Since you did not state a retrieval time or storage/retention needs, I am going to offer to scenarios; one for long term, fast access storage, one for short term and/or slow access storage.
Storing 8TB/day for a long time with quick access would probably require a tape silo, which is essentially a tape library the size of a small house. StorageTek is one of the leaders in silos (And might be the only vendor making them these days.), and they make some pretty nice stuff. Their PowderHorn 9310 is a nice model for bulk storage and quick recovery. A downside to the silos is that they do not often handle DLT tapes, which can make it hard to use tapes outside of the library.

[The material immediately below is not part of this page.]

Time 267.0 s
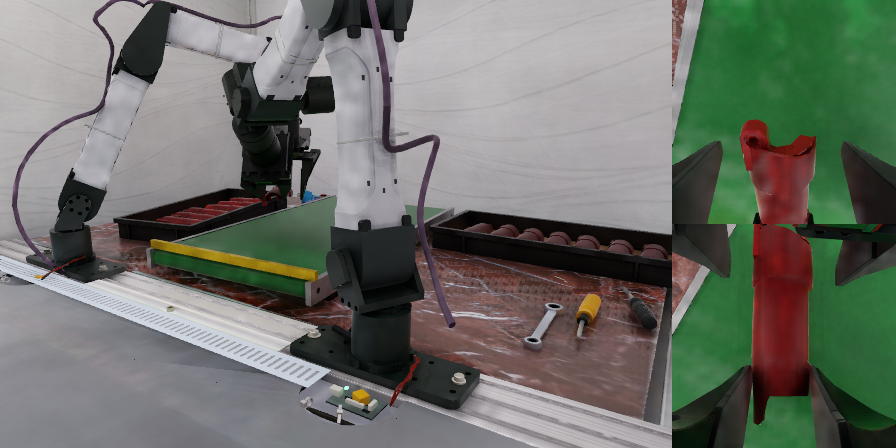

If you do not need fast access to the data, and have time to root through tapes for restores, just get a smaller tape library (Anything in the 50-100 tape range from ATL/Quantum Adic or Qualtstar running SuperDLT drives controlled by Veritas Netbackup would give you an easy way to handle all the data. NetBackup has excellent archiving capabilites (IE record data, wipe data from disk.), works on just about any platform out there, scales well, and keeps files in GNUTar format for easy access. As for storing the tapes themselves, if you have a small retention time just keep around a few hundred tapes to cycle through. If you need to store the data for a long time, get a few thousand tapes and a set of nice shelves to keep them on. If you do not have somewhere to store them, Iron Mountain does a great job storing data, I have worked with them before and toured one of their facilities, and I can vouch that they do a great job storing data.